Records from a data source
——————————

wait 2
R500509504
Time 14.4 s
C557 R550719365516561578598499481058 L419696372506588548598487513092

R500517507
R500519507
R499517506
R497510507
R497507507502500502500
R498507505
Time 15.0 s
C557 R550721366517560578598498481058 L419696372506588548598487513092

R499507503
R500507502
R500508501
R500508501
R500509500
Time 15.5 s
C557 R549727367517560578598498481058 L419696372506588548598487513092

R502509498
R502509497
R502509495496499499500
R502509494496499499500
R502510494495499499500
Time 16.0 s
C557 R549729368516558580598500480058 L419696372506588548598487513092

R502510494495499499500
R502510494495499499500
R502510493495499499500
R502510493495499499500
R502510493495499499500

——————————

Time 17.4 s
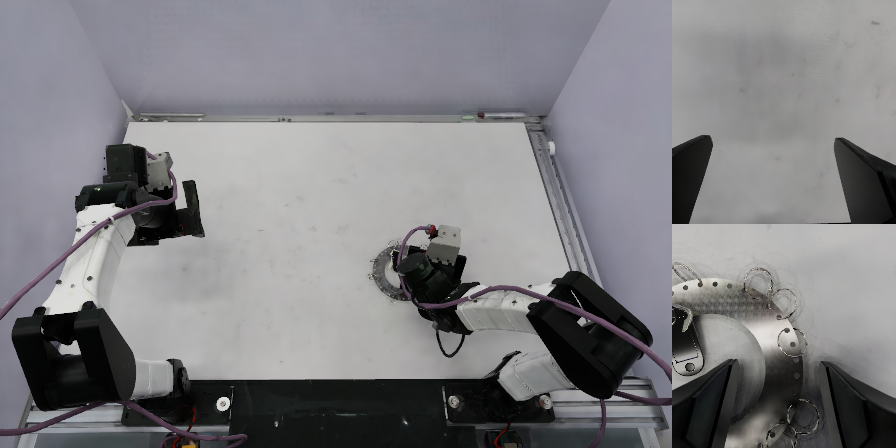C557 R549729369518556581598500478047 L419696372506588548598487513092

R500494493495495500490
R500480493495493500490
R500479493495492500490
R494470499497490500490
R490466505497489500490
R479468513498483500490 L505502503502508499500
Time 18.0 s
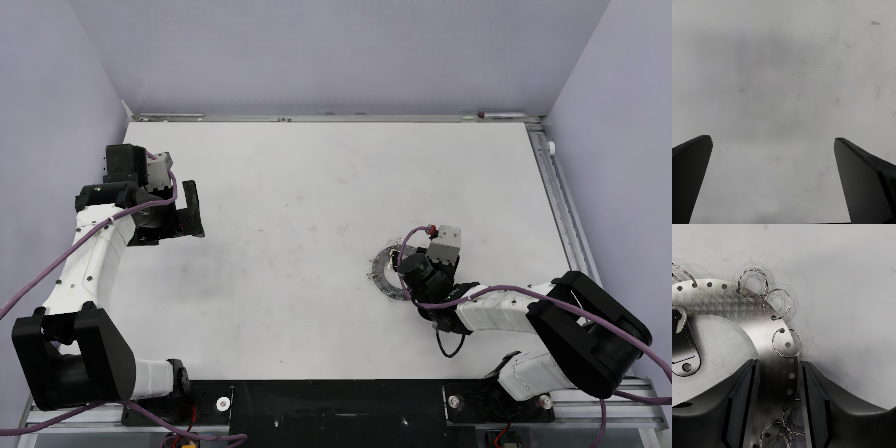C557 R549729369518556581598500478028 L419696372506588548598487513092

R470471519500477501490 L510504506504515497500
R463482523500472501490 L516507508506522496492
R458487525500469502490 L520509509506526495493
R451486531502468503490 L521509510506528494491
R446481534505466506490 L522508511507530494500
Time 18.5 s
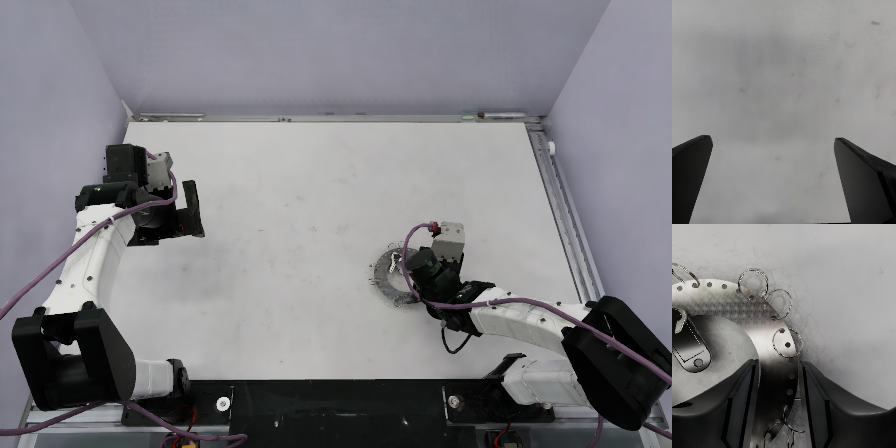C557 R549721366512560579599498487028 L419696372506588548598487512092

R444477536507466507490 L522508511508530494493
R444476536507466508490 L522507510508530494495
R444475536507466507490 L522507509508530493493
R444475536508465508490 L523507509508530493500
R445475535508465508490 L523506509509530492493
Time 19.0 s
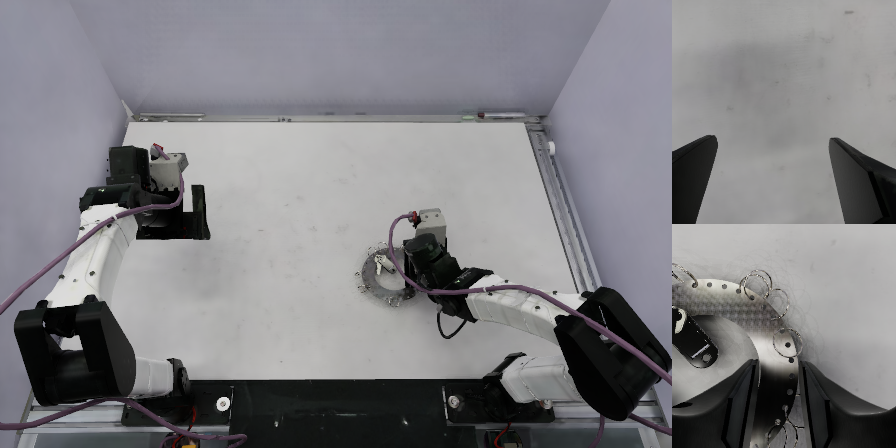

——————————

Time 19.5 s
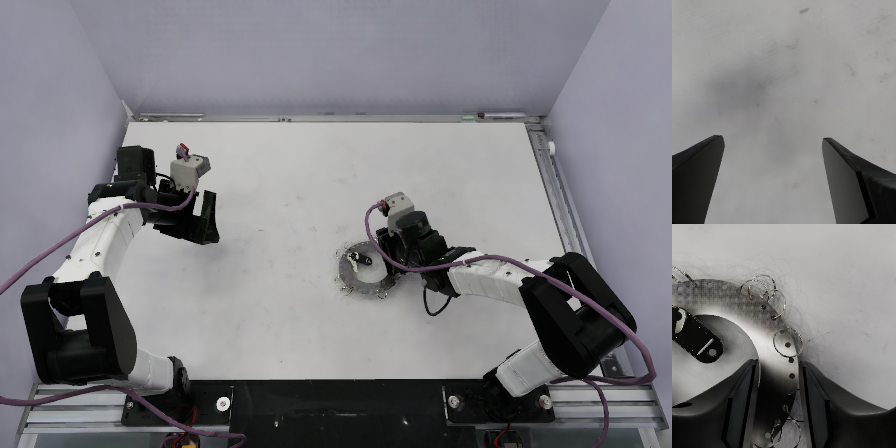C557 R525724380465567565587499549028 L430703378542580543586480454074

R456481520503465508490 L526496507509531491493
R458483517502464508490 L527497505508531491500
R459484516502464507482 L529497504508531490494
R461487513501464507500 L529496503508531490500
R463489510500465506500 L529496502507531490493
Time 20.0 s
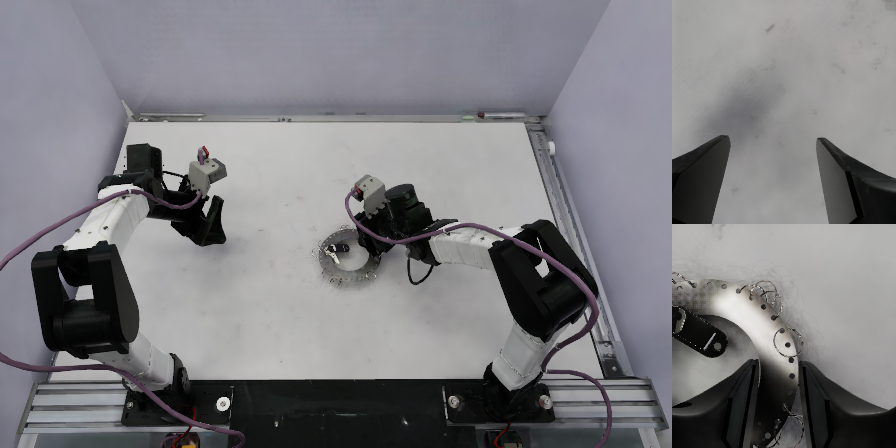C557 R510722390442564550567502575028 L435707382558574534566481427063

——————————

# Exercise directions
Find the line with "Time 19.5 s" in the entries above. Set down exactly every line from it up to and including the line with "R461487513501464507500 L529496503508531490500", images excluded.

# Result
Time 19.5 s
C557 R525724380465567565587499549028 L430703378542580543586480454074

R456481520503465508490 L526496507509531491493
R458483517502464508490 L527497505508531491500
R459484516502464507482 L529497504508531490494
R461487513501464507500 L529496503508531490500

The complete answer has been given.